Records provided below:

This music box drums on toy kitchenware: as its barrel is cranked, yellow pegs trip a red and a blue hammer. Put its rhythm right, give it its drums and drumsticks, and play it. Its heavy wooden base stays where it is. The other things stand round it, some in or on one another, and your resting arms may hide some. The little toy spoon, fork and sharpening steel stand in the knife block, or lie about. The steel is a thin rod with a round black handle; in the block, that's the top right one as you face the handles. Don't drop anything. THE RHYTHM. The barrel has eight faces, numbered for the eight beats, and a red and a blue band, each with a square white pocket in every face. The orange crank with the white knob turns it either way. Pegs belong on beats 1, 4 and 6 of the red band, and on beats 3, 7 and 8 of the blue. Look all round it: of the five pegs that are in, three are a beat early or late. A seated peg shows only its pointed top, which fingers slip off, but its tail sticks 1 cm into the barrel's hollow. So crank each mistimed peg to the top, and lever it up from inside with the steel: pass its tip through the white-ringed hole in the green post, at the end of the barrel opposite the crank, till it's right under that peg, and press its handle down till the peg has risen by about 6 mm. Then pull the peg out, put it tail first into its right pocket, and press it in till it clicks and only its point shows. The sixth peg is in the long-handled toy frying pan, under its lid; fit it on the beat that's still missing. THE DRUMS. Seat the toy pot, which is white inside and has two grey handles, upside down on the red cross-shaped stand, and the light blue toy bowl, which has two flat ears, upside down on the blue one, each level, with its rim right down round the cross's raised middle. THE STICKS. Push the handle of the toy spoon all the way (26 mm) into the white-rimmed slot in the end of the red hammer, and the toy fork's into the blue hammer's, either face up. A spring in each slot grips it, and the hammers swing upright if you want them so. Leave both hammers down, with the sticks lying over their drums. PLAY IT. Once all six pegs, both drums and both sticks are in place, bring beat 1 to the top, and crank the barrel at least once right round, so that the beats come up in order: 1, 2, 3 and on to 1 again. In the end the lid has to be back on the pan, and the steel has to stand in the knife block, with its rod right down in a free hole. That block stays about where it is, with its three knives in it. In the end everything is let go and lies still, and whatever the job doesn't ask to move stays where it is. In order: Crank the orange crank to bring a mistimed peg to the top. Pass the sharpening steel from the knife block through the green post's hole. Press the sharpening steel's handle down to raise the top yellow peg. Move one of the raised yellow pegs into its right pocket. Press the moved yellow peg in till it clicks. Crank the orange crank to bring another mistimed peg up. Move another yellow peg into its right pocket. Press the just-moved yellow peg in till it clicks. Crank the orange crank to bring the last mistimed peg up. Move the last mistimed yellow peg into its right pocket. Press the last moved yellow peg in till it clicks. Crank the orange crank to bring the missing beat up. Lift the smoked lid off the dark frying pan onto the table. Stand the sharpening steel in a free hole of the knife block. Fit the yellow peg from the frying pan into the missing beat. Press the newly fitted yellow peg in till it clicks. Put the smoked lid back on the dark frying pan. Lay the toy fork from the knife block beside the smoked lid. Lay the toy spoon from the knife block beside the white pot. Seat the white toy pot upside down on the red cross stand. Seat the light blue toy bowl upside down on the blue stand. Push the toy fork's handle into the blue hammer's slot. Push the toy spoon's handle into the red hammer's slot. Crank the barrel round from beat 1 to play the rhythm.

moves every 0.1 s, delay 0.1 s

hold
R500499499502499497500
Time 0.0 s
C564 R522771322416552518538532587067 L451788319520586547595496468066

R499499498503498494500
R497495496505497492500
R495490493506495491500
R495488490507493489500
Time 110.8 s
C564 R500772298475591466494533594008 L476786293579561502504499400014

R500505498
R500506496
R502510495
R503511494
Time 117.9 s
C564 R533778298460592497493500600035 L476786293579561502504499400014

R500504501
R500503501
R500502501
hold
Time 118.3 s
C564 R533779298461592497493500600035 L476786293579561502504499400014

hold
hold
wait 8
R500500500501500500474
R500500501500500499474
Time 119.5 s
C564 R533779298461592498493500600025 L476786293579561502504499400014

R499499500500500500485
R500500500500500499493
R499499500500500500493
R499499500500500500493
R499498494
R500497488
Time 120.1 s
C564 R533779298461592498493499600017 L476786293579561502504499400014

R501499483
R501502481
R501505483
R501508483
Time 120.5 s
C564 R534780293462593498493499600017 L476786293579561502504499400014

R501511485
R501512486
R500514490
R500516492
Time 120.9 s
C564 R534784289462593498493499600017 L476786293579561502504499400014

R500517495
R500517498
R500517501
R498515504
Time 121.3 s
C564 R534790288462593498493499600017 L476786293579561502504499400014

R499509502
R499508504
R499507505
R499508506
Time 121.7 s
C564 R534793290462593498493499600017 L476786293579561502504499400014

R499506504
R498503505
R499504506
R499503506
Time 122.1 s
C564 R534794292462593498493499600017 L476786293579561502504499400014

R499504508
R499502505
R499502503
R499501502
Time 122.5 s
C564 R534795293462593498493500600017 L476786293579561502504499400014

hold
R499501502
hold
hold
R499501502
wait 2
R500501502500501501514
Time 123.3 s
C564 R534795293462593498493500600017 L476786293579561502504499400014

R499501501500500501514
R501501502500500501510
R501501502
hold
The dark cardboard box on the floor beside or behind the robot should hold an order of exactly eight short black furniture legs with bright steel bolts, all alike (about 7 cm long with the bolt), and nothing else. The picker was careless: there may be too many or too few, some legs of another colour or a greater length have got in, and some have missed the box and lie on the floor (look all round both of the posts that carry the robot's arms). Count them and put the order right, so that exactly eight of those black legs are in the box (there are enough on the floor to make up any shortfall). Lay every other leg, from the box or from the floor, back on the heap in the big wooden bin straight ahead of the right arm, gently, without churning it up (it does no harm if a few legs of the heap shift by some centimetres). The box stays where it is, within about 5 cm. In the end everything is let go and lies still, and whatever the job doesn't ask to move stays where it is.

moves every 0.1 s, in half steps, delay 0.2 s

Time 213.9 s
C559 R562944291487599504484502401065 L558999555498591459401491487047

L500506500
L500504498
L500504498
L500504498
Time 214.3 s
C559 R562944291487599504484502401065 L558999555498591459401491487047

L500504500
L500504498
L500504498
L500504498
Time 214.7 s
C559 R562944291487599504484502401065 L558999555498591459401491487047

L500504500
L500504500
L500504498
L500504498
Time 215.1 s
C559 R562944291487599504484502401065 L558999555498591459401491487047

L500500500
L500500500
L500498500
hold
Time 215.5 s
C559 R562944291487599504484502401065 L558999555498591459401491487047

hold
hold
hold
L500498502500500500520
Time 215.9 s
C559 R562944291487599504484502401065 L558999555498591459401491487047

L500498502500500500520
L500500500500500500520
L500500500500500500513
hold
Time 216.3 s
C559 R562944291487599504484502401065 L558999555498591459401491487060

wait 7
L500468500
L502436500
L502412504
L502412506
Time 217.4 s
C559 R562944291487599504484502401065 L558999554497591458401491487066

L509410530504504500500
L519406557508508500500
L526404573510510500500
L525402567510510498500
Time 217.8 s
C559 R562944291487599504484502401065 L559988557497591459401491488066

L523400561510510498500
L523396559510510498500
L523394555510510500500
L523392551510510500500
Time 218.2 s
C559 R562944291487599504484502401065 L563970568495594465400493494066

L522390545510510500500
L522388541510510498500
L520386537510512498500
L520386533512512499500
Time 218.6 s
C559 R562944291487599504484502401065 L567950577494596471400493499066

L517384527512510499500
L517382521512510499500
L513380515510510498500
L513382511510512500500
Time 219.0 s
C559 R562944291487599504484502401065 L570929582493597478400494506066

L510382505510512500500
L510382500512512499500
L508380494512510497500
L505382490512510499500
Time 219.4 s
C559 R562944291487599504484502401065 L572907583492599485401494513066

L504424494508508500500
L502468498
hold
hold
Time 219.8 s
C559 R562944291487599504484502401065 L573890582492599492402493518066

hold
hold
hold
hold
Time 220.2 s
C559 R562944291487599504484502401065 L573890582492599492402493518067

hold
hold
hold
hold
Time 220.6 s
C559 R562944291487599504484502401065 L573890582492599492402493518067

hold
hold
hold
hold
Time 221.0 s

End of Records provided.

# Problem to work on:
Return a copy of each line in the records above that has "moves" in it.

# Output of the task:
moves every 0.1 s, delay 0.1 s
moves every 0.1 s, in half steps, delay 0.2 s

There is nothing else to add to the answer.